北大の公開講座「記憶の中のユーラシア」第5講は5月26日、千葉大学の鳥山祐介准教授が「ロシア文化の中の対ナポレオン戦争の記憶」と題して講義された。
対ナポレオン戦争は、1812年6月、ナポレオン軍がネマン川を超えてロシア領内に進攻した後、9月には首都モスクワに入城したが、僅か1ヶ月後にはロシア軍の反抗に遭い撤退したという戦争である。(ロシア側から見ればナポレオン軍を蹴散らした?)
そこで対ナポレオン戦争が終結したわけではなく、ロシア軍はさらなる攻勢をかけ、1814年3月にはパリ入城を果たし、終結したというのがナポレオン戦争の全容である。
この戦いがロシアの危機を救ったばかりでなく、フランス・パリまで攻め上がったこともあって、ロシア史上の「栄光の記憶」として長く語り継がれるようになった。
※ ナポレオンの肖像画としてあまりにも有名な騎馬姿です。
それは数々の文学・芸術作品としてロシア国民の記憶に残ることになった。例えば、トルストイの「戦争と平和」、チャイコフスキーの序曲「1812年」というように…。
特にトルストイは19世紀で最も重要な対ナポレオン戦争に関する「神話の作り手」といった評もあるという。
この対ナポレオン戦争において、ロシア側から見て欠かせぬ二人の人物がいる。
その一人は、名将ミハイル・クトゥーゾフである。彼は敗走を続けるロシア軍にあって、その指揮権を与えられた「ボロジフの戦い」で善戦し、ナポレオン軍撤退の契機を作った将軍である。
いま一人は、皇帝アレクサンドル一世である。彼はナポレオン軍がモスクワを撤退する中、それを追ってパリ入城を果たした時の皇帝だったという意味合いが強いようだ。
後になって、この戦いを振り返るとき、アレクサンドル一世はパリ入城を記念することについては積極的だったが、1812年のロシアでの戦いについては無視することが多かったというエピソードが遺されている。

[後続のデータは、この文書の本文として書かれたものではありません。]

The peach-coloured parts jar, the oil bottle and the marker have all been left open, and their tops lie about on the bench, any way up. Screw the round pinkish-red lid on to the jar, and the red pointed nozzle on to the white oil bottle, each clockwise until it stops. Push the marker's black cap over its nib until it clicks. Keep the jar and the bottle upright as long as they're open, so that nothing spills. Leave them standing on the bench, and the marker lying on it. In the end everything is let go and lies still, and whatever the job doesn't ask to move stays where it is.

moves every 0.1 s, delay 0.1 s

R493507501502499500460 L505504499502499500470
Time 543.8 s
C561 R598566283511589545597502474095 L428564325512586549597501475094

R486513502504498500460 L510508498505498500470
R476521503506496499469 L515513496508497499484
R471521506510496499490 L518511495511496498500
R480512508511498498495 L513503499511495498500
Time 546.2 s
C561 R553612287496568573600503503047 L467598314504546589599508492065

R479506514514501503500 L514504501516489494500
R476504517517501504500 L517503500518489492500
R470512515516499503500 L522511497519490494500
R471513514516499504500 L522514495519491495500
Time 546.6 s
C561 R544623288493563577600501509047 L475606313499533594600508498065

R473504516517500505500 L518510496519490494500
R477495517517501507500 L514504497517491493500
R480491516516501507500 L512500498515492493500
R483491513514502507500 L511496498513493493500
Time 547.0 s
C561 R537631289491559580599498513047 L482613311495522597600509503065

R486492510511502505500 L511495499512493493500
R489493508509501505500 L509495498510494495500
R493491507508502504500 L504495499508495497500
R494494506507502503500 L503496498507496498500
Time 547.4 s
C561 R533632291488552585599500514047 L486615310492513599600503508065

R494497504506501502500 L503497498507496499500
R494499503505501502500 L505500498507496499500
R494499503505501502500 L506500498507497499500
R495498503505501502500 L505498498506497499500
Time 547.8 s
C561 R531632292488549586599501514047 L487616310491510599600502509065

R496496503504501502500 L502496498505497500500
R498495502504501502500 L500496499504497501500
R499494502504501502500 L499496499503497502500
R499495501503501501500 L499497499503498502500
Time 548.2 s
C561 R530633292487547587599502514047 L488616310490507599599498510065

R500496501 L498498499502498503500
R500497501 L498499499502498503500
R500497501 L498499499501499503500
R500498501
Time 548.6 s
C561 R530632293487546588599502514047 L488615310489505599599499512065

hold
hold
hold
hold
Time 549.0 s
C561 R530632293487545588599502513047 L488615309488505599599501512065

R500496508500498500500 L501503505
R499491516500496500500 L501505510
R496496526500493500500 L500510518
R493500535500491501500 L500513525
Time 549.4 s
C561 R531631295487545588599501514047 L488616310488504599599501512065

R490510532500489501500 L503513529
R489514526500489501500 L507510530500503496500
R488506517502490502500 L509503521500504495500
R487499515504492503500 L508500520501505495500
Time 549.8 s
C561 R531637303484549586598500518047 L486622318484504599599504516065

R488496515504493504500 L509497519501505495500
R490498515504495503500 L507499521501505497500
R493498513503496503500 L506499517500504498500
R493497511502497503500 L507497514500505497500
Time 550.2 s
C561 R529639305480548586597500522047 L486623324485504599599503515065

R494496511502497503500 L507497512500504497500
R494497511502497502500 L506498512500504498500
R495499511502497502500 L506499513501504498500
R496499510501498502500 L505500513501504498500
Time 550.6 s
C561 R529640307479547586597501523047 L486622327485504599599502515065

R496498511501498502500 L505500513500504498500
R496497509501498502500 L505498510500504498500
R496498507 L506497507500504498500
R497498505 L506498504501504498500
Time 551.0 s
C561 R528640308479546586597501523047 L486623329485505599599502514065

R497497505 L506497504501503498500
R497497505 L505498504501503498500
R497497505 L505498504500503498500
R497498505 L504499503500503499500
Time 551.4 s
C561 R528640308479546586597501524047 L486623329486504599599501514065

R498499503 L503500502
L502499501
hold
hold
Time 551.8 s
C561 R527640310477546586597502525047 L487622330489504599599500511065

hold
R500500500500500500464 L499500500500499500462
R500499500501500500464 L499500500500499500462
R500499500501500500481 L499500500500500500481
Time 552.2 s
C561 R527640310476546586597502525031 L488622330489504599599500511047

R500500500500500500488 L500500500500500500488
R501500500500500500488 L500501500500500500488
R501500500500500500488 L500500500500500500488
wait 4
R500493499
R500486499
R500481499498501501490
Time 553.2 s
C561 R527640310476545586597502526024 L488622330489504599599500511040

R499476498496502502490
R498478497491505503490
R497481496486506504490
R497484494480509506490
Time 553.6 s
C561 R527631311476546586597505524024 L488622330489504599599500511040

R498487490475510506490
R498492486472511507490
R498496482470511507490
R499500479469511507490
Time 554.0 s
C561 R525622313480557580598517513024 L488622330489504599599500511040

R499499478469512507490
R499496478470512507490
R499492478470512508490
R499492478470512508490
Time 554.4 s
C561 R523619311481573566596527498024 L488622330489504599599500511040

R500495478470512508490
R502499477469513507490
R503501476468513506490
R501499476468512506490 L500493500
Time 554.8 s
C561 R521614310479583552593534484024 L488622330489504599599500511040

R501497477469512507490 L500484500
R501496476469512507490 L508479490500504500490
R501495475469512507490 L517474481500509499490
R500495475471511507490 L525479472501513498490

しかし、ロシア国民にとって最も記憶に残したいのはクトゥーゾフ率いた「ボロジフの戦い」だったようだ。この戦いこそロシア人の不屈さを示した戦いとされているからである。
ロシアにはこの戦いを記念する数々の建物やモニュメントが建てられているが、やはり「ボロジフの戦い」に関するものが多いようである。
※ 講義をする鳥山祐介千葉大准教授です。
鳥山氏が講義の最後に話した言葉が印象的だった。
それは「ロシア人の意識というのは、大国意識と被害者意識が同居していることだ」という言葉である。
ロシアはご存じのように広大な国土を有する大国である。しかし、対ナポレオン戦争、ヒトラーに攻め入れられた対ドイツ戦争(第二次世界大戦)において、甚大なる被害を蒙りながらも、なんとかそれを凌ぎ、現在に至っている。
そのことが先の言葉に凝縮されているのだろうか?
北大の公開講座「記憶の中のユーラシア」第4講は5月23日(金)、「チェルノブイリ原発事故の記憶と観光地化」と題して「株式会社ゲンロン」のディレクター&通訳の上田洋子氏が務めた。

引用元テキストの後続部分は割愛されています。